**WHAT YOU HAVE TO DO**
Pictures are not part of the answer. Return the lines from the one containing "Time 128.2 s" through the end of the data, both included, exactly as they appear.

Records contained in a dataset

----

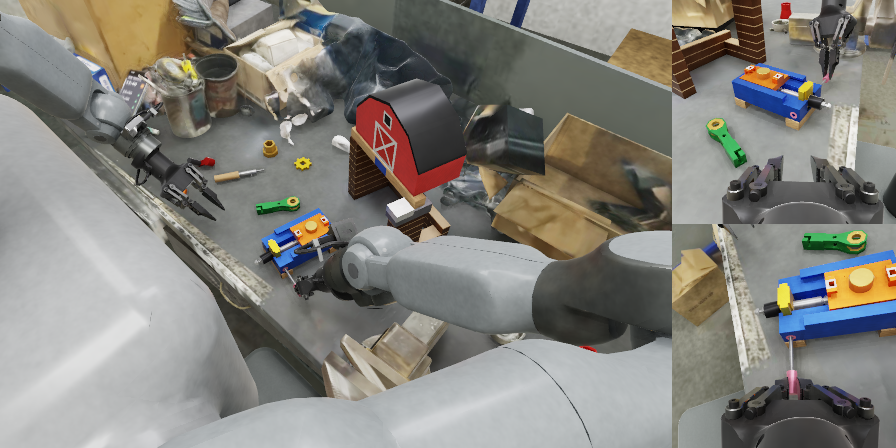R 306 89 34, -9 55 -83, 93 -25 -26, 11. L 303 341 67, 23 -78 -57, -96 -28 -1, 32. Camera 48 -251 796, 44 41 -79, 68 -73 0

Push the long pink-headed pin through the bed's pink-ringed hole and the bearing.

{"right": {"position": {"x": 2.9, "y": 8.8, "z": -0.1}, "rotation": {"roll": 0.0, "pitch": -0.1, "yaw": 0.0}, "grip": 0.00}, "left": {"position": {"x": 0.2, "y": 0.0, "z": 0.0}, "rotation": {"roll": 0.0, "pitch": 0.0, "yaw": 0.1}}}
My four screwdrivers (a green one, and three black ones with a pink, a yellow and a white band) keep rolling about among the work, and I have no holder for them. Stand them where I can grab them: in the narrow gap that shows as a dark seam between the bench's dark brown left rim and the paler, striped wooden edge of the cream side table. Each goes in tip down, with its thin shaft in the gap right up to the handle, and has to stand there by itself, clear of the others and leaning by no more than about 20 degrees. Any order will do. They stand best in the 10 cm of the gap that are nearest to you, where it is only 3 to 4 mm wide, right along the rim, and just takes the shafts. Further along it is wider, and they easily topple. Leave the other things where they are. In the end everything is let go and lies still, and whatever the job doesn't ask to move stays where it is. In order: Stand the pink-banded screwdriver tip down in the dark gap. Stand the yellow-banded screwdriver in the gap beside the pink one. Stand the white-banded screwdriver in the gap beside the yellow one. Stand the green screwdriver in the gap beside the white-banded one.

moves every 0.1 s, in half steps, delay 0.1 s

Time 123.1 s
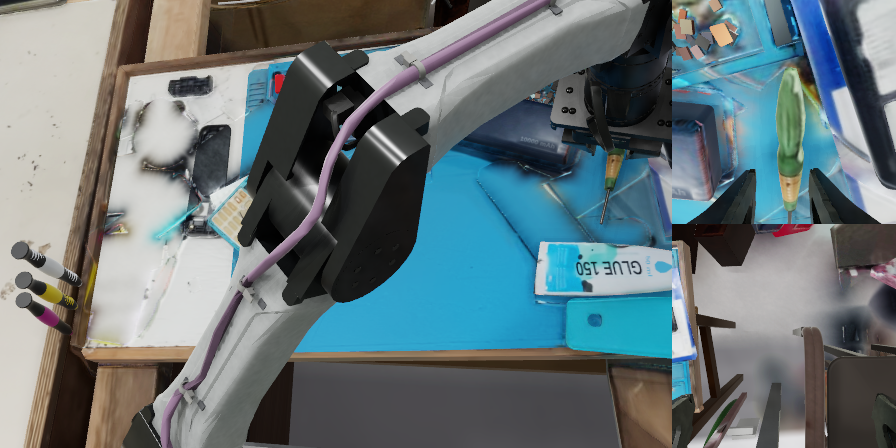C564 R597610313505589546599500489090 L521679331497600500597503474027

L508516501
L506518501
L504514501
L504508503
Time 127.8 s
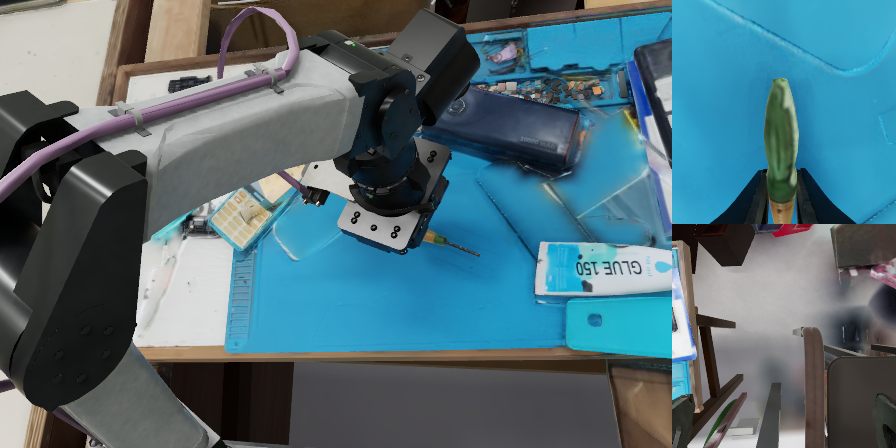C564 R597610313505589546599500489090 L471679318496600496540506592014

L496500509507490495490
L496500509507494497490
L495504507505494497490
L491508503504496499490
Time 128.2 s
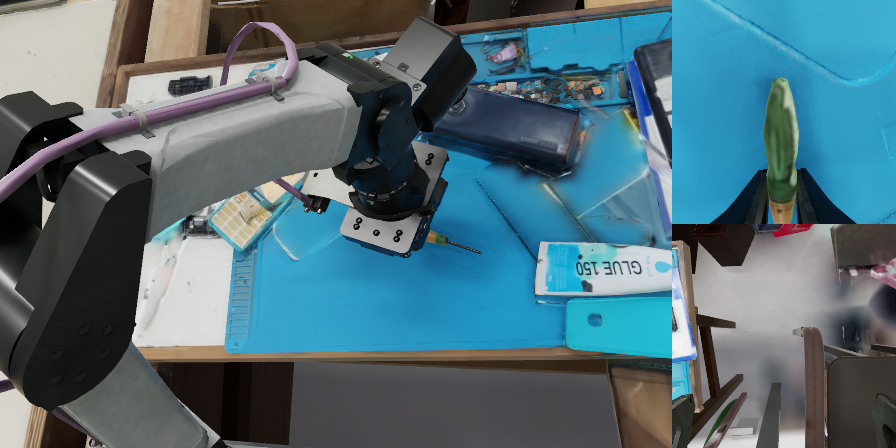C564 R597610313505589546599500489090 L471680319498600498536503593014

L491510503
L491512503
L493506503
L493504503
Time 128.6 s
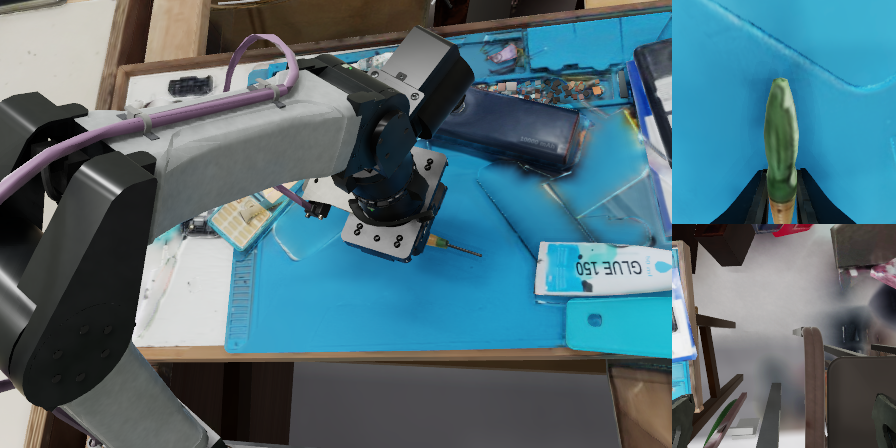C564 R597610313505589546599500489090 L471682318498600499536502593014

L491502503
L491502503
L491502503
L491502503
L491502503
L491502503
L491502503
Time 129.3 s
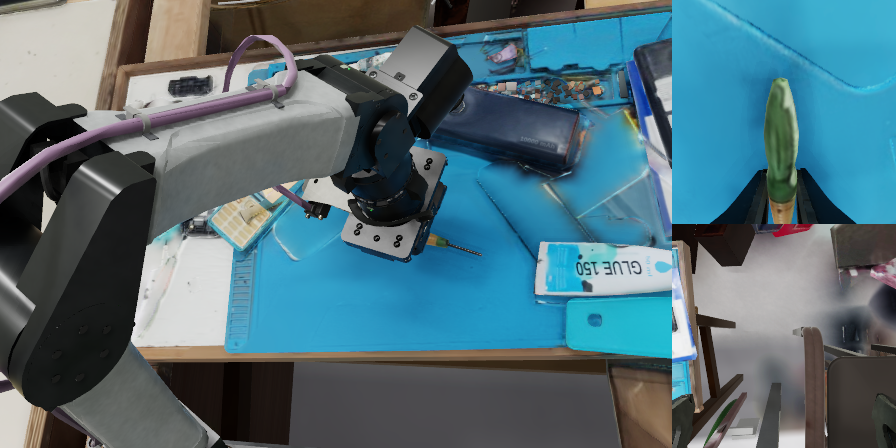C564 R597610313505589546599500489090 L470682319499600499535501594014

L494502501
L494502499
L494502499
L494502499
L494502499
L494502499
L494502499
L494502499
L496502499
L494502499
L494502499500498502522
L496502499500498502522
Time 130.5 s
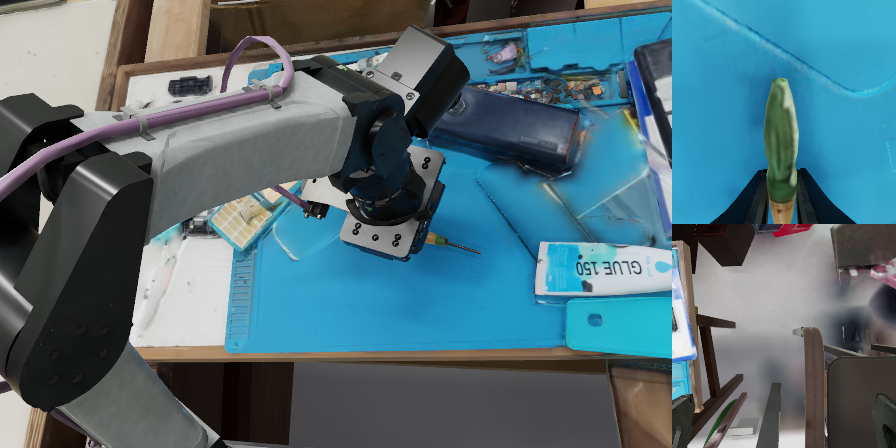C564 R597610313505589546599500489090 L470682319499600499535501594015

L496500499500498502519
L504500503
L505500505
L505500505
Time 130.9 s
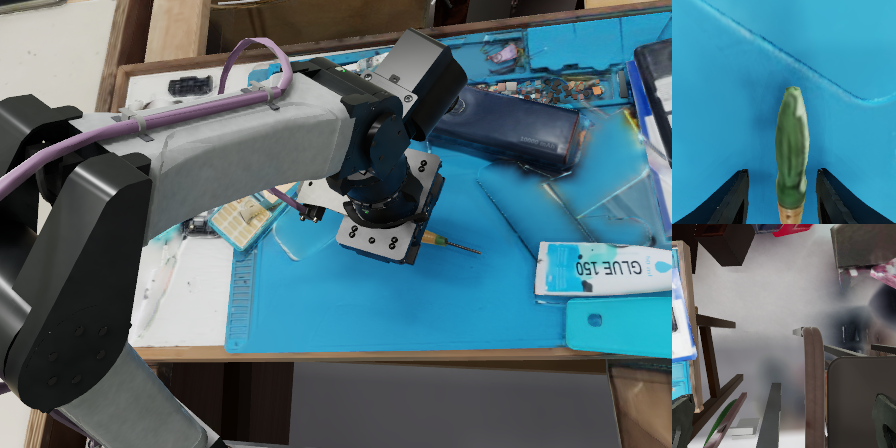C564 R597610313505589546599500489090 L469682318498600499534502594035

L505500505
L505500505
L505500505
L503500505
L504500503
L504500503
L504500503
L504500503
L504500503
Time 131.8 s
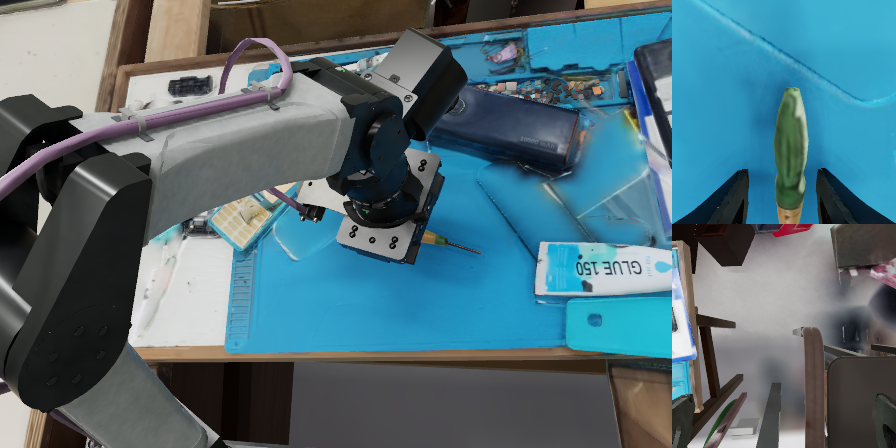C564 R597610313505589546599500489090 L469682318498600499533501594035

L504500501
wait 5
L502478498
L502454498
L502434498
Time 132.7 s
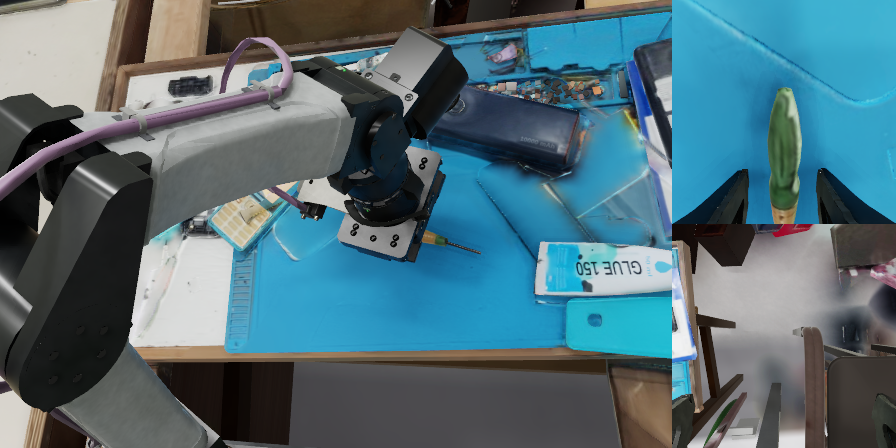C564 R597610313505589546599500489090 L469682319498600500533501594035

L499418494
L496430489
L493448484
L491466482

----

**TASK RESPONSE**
Time 128.2 s
C564 R597610313505589546599500489090 L471680319498600498536503593014

L491510503
L491512503
L493506503
L493504503
Time 128.6 s
C564 R597610313505589546599500489090 L471682318498600499536502593014

L491502503
L491502503
L491502503
L491502503
L491502503
L491502503
L491502503
Time 129.3 s
C564 R597610313505589546599500489090 L470682319499600499535501594014

L494502501
L494502499
L494502499
L494502499
L494502499
L494502499
L494502499
L494502499
L496502499
L494502499
L494502499500498502522
L496502499500498502522
Time 130.5 s
C564 R597610313505589546599500489090 L470682319499600499535501594015

L496500499500498502519
L504500503
L505500505
L505500505
Time 130.9 s
C564 R597610313505589546599500489090 L469682318498600499534502594035

L505500505
L505500505
L505500505
L503500505
L504500503
L504500503
L504500503
L504500503
L504500503
Time 131.8 s
C564 R597610313505589546599500489090 L469682318498600499533501594035

L504500501
wait 5
L502478498
L502454498
L502434498
Time 132.7 s
C564 R597610313505589546599500489090 L469682319498600500533501594035

L499418494
L496430489
L493448484
L491466482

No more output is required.